The grey sections deal with commercial protectors which we expect to be less frequently used by attackers. An excellent AV/AT scanner should nevertheless provide unpacking support for them. If one of the "grey" protectors becomes easily available we will move it from the grey to the red section.

With respect to the grey sections our performance ratings have the following meaning: ( - ) = decompression not supported, ( 0 ) = unclear or no reliable decompression support, ( + ) = decompression supported.

Currently, the grey section encompasses the following protectors: JD Protect, Obsidium, Peetles, PE Lock, SVK Protect, Thinstall, UltraProtect (the predecessor of AC Protect), Xtreme Protector.


-- TOTAL --

This number is included for verification purposes. In addition to scanning individual sections we also perform a scan of the entire malware archive. The total score, which results from the scan of the entire archive, must be equal to the sum of the detected malware samples contained in each individual section.

A very low total score will indicate at first glance that a scanner is unsuitable for detecting non-replicating malware.

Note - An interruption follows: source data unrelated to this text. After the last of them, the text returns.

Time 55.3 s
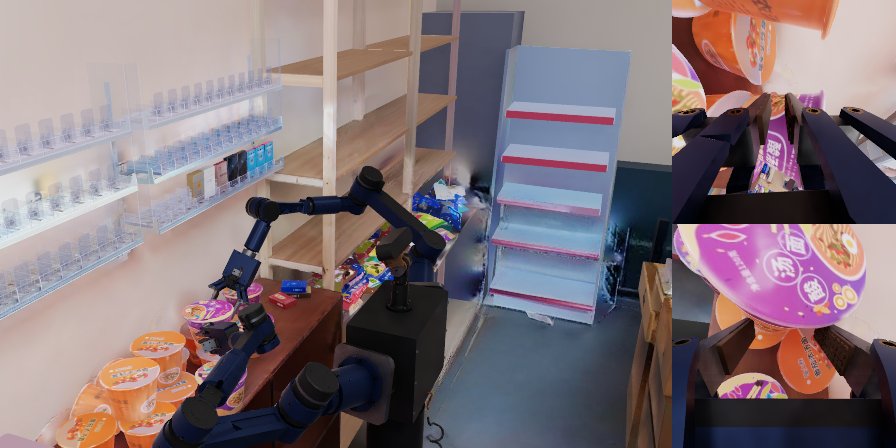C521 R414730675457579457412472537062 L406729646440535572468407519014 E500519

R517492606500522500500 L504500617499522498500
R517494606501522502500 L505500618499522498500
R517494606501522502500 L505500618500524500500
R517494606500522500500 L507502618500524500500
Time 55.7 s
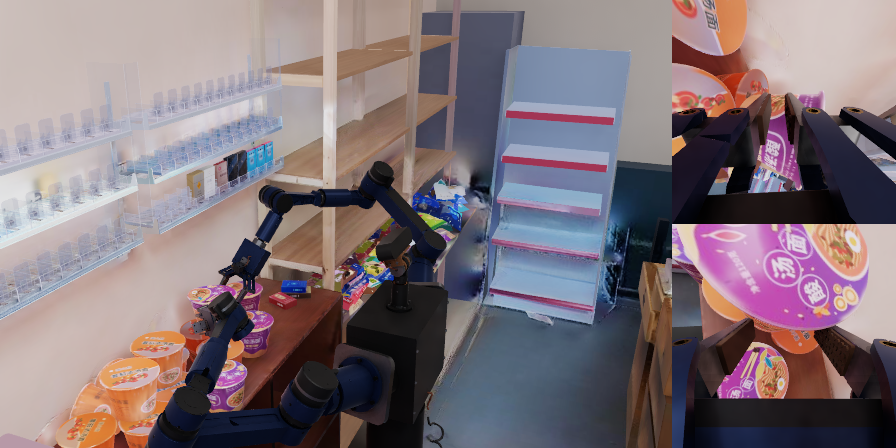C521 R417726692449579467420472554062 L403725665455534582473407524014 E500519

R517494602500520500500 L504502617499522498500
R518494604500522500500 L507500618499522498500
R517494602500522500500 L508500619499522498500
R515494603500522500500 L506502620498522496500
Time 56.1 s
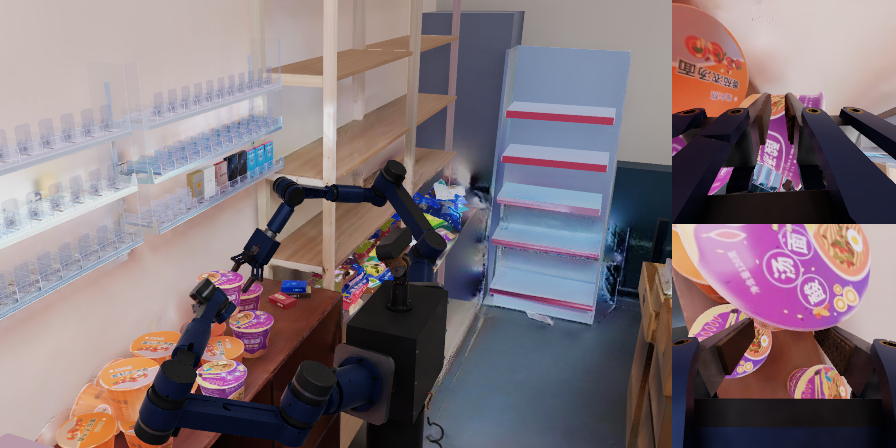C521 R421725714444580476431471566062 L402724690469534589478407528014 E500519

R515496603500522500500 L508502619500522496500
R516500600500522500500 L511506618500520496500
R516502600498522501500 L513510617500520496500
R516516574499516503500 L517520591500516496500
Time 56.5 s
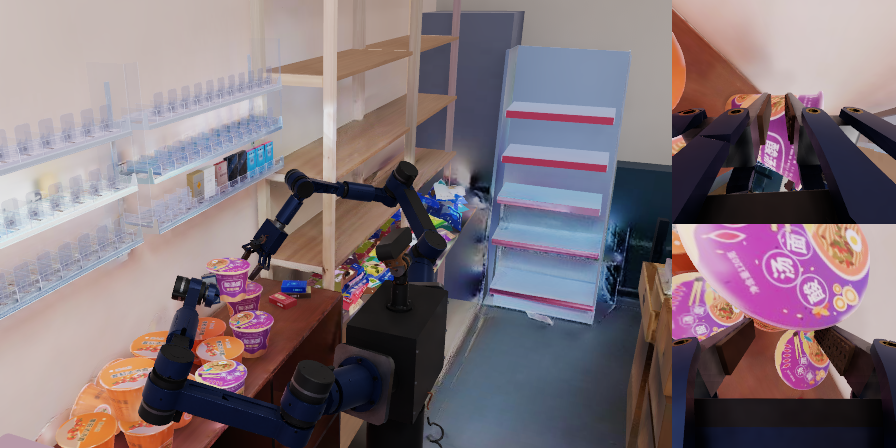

Please note, however, that a high total score does not necessarily indicate that a scanner performs well. For example, a scanner which uses insecure signatures taken from the resource section may archieve a high total score because our malware archive contains only a few samples whose resource section was modified. A scanner which uses a lot of special signatures for compressed/crypted trojans may also achieve a relatively high total score although it does not feature a sophisticated unpacking engine. Therefore, it is necessary to analyze the test results in detail.


5. Additional Tests


Last but not least, we performed additional tests with special test archives (containing different malware samples) if we deemed such tests necessary to analyze the special characteristics of a scanner or to get to the root of a problem. For instance, we performed tests with outdated signatures if we had the feeling that a scanner uses special signatures for compressed/crypted malware samples or if we wanted to examine the performance of a scanner's heuristic engine. The exact procedure of any additional tests will be described in the individual test reports.


6. Disclosure Policy

This site is a security site and not a hacker site. Therefore, we generally do not disclose any information which has not already been discussed in the VX/trojan scene. If we disclose information which may be new to members of the VX/trojan scene we do not provide any details. (The details can be made available to AV/AT software producers upon request.)


7. Submission Policy

We do not submit compressed, crypted, patched or otherwise modified malware samples to AV/AT software producers anymore. This is because we made the experience that most software producers do not use the samples to add decompression support, OEP filters etc. They simply add special signatures for our zoo samples which ameliorate the test results but do not increase security. We still submit tools (compressors, crypters, OEP tools etc.) and non-modified malware samples to AV/AT software upon request.